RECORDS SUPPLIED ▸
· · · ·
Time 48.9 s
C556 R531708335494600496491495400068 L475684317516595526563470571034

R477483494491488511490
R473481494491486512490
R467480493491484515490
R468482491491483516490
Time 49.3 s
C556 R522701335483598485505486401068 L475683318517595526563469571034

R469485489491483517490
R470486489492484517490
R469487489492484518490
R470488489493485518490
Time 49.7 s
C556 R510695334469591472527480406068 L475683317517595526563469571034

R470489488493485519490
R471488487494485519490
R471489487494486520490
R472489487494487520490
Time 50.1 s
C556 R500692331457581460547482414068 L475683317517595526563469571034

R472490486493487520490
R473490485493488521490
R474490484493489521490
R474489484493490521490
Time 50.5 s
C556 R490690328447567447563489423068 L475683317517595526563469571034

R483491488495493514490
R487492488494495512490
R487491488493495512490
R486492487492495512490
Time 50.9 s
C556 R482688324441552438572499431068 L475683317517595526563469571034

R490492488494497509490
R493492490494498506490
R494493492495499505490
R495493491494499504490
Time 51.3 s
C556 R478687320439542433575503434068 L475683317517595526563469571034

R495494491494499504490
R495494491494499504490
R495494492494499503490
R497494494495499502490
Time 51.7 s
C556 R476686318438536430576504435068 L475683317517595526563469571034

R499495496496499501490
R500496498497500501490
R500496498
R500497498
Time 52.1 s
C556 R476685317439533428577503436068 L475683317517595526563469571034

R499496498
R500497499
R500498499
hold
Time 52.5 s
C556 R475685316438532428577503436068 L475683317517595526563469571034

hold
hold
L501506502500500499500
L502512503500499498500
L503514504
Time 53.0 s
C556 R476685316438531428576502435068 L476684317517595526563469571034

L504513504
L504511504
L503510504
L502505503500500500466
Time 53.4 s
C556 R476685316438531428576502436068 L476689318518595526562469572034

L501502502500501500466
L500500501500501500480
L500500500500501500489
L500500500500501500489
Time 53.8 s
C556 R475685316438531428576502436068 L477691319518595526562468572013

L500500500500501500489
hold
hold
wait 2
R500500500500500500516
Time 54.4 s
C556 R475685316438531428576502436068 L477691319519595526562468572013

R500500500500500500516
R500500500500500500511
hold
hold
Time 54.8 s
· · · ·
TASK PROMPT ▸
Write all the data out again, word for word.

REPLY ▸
Time 48.9 s
C556 R531708335494600496491495400068 L475684317516595526563470571034

R477483494491488511490
R473481494491486512490
R467480493491484515490
R468482491491483516490
Time 49.3 s
C556 R522701335483598485505486401068 L475683318517595526563469571034

R469485489491483517490
R470486489492484517490
R469487489492484518490
R470488489493485518490
Time 49.7 s
C556 R510695334469591472527480406068 L475683317517595526563469571034

R470489488493485519490
R471488487494485519490
R471489487494486520490
R472489487494487520490
Time 50.1 s
C556 R500692331457581460547482414068 L475683317517595526563469571034

R472490486493487520490
R473490485493488521490
R474490484493489521490
R474489484493490521490
Time 50.5 s
C556 R490690328447567447563489423068 L475683317517595526563469571034

R483491488495493514490
R487492488494495512490
R487491488493495512490
R486492487492495512490
Time 50.9 s
C556 R482688324441552438572499431068 L475683317517595526563469571034

R490492488494497509490
R493492490494498506490
R494493492495499505490
R495493491494499504490
Time 51.3 s
C556 R478687320439542433575503434068 L475683317517595526563469571034

R495494491494499504490
R495494491494499504490
R495494492494499503490
R497494494495499502490
Time 51.7 s
C556 R476686318438536430576504435068 L475683317517595526563469571034

R499495496496499501490
R500496498497500501490
R500496498
R500497498
Time 52.1 s
C556 R476685317439533428577503436068 L475683317517595526563469571034

R499496498
R500497499
R500498499
hold
Time 52.5 s
C556 R475685316438532428577503436068 L475683317517595526563469571034

hold
hold
L501506502500500499500
L502512503500499498500
L503514504
Time 53.0 s
C556 R476685316438531428576502435068 L476684317517595526563469571034

L504513504
L504511504
L503510504
L502505503500500500466
Time 53.4 s
C556 R476685316438531428576502436068 L476689318518595526562469572034

L501502502500501500466
L500500501500501500480
L500500500500501500489
L500500500500501500489
Time 53.8 s
C556 R475685316438531428576502436068 L477691319518595526562468572013

L500500500500501500489
hold
hold
wait 2
R500500500500500500516
Time 54.4 s
C556 R475685316438531428576502436068 L477691319519595526562468572013

R500500500500500500516
R500500500500500500511
hold
hold
Time 54.8 s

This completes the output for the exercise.